The primary downside of the edge AI server approach is additional infrastructure to manage. However, AI workloads that used to require multiple servers now can be handled in a single box because of increased general computing power, AI and media acceleration capabilities, and AI-enabled silicon options over time.
In addition to graphics processing units (GPUs), which have traditionally been synonymous with AI inference, there are now more options for edge AI processing than ever, including technologies built into CPUs for AI acceleration like neural processing units (NPUs) and integrated GPUs. This diversity of compute options at the edge results in more choice in device form factors and the possibility of lower price-per-stream for state-of-the-art video analytics and GenAI solutions.
Best Practices in Sizing Edge AI Infrastructure
Compared to video-only solutions like VMS servers or NVRs, determining the size (in computing power) of visual AI edge servers can be complex and difficult, but no less necessary. By sizing compute accurately, system integrators, in particular, can more easily win competitive project bids while ensuring the system will meet the performance expectations of the end customer.
Sizing for visual AI solutions begins with performing end-to-end benchmarking, which means measuring the performance of the entire visual AI pipeline – both media processing and AI inference. Depending on the use case, input video, and AI models, media processing can be the bottleneck in performance instead of AI inference. Estimating AI system performance capability by looking at specs like TOPS (trillions operations per second) will not be helpful in this case, since TOPS is theoretical and only applies to the AI inference part of the pipeline, not media processing.

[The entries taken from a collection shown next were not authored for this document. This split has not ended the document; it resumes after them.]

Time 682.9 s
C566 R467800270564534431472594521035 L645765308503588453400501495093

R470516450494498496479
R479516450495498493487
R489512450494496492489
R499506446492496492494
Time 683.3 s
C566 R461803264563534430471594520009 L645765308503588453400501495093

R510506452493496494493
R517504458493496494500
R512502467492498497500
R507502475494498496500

The end-to-end approach applies not just to CNN-based video analytics but also to various GenAI use cases with video. Just as CNN AI models can range from quite small to very large, GenAI models also span a wide range, from millions to billions of parameters.

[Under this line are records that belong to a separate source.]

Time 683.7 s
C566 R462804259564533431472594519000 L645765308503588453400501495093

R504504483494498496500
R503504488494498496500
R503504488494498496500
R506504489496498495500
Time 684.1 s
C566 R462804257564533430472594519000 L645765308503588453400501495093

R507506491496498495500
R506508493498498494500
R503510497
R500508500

For the most accurate visual AI infrastructure sizing, nothing beats a proof of concept (POC) with actual video from the project site. The scene complexity (including number and speed of objects present) and video settings (resolution, frames per second, bitrate/compression) both materially affect visual AI performance.
Since POCs are often not possible or practical, an alternative approach is to leverage tools that help create and benchmark end-to-end video and AI pipelines. With project-specific visual AI system performance estimates in hand, system integrators and solution builders can more easily understand which AI systems deliver sufficient performance and make more informed purchasing decisions while de-risking deployment.
Next Steps With Visual AI
Solution builders can explore multiple AI system architectures and compute options with a total cost of ownership lens, based on the end-to-end, real-world workload. Consider tools that not only help develop solutions quicker and easier, but also assist with end-to-end benchmarking and system sizing to reduce price-per-stream for end customers.
System integrators can work with their technology partners to understand new use cases enabled by GenAI and explore all manner of system architectures, with reasonably accurate sizing estimates, to create value for their customers. Integrators may be surprised at how many video streams new visual AI infrastructures can handle.
End users have more options than ever. By working with trusted integrator and technology partners, they can better understand how investments in visual AI can not only improve security outcomes but also enhance overall operations.